The Kid had convinced Darby to buy the cell phone, had come up with an entire system for its usage. Darby hadn’t wanted to leave The Kid alone in the house when he went out on night jobs, but The Kid didn’t want to stay with anyone else, so one evening, nine or ten months before, The Kid laid his cell phone plan out for Darby on the front porch. The plan took up an entire two-page spread in his notebook—diagrams, arrows, the whole nine yards. Darby would buy a phone and subscribe to one of the monthly calling plans The Kid saw advertised during the late-night talk shows. The Kid would be the only person with the phone number. If there were any problems at night while Darby was at work, The Kid would call Darby and relay a series of dot-dash-dot bleeps using the keypad of the kitchen phone. Morse Code. Bob had bought The Kid a book on Morse Code for his birthday that year, and this had sparked his whole idea. In his notebook, he’d copied over a few phrases he thought he’d be using in his transmissions to Darby:
Help, Come at once. What is your position? Calling for assistance. S.O.S.
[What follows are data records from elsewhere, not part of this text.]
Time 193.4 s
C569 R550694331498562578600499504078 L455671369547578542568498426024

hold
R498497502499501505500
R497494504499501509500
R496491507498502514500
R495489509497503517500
Darby stood in the middle of the garage, scanning the cement floor. No sign of the phone or the holster.

“Here you go,
jefe
.” Bob handed Molina the paperwork from the cleanup. He turned up the volume on the TV, pulled a three-ring binder down from the shelf above the set, slid the
Before
and
After
photos into a plastic sheet at the back. These were the sales binders, the case study binders. Molina would sit in his office with potential clients, property managers and county administrators and representatives of hotel chains, and take them on a tour through the binders, a pictorial history of Everclean cleanups, selling them of the need to plan for the unthinkable. He showed them the Polaroids of how the rooms looked before the techs got to work and waited as they flinched, as they turned their heads or covered their mouths, as their faces blanched, as their lunches rose. He always made sure they’d eaten well before they sat with the binders, a rich and heavy meal on the company credit card, a visceral reminder of how unequipped they’d be to deal with something like this. When he was sure he had their attention, he showed them the next set of pictures, the
After
photos, the disappearing act, the rooms good as new. That was how clients were acquired, contracts were signed. An ad in the yellow pages, word-of-mouth from cops and EMTs, a binder full of Polaroids.